Tungnath’s lonely eminence gives it a magic of its own. To get there (or beyond it), one passes through some of the most delightful temperate forest in the Garhwal Himalayas. Pilgrim or trekker, or just plain rambler like myself, one comes away a better man, forest refreshed and more aware of what the world was really like before mankind began to strip it bare.
Duiri Tal, a small lake, lies cradled on the hill above Okhimath at a height of 8,000 feet. It was a favourite spot of one of Garhwal’s earliest British Commissioners, J.H. Batten, whose administration continued for twenty years (1836-56). He wrote:
The day I reached there it was snowing and young trees were laid prostrate under the weight of snow, the lake was frozen over to a depth of about two inches. There was no human habitation and the place looked a veritable wilderness. The next morning when the sun appeared, the Chaukhamba and many other peaks extending as far as Kedarnath seemed covered with a new quilt of snow as if close at hand. The whole scene was so exquisite that one could not tire of gazing at it for hours. I thi
nk a person who has a subdued settled despair in his mind would all of a sudden feel a kind of bounding and exalting cheerfulness which will be imparted to his frame by the atmosphere of Duiri Tal.
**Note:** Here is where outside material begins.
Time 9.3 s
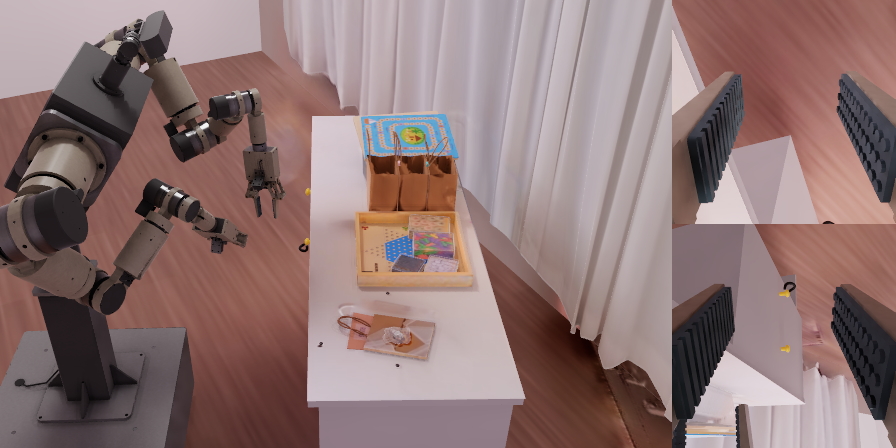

This feeling of uplift can be experienced almost anywhere along the Tungnath range. Duiri Tal is still some way off the beaten track and anyone wishing to spend the night there should carry a tent. But further along this range, the road ascends to Dugalbeta (at about 9,000 feet) where a PWD rest-house, gaily painted, has come up like some exotic orchid in the midst of a lush meadow topped by excelsia pines and pencil cedars. Many an official who has stayed here has rhapsodized on the charms of Dugalbeta; and if you are unofficial (and therefore not entitled to stay in the bungalow), you can move on to Chopta, lusher still, where there is accommodation of a sort for pilgrims and other hardy souls. Two or three little tea-shops provide mattresses and quilts. The Garhwal Mandal is putting up a rest-house. These tourist rest-houses scattered over the length and breadth of Garhwal, are a great boon to the traveller; but during the pilgrim season (May-June) they are filled to overflowing and if you turn up unexpectedly you might have to take your pick of tea-shop or dharamshala, of a lucky dip, since they vary a good deal in comfort and cleanliness.
The trek from Chopta to Tungnath is only three and a half miles, but in that distance one ascends about 3,000 feet, and the pilgrim may be forgiven for feeling that at places he is on a perpendicular path. Like a ladder to heaven, I couldn’t help thinking.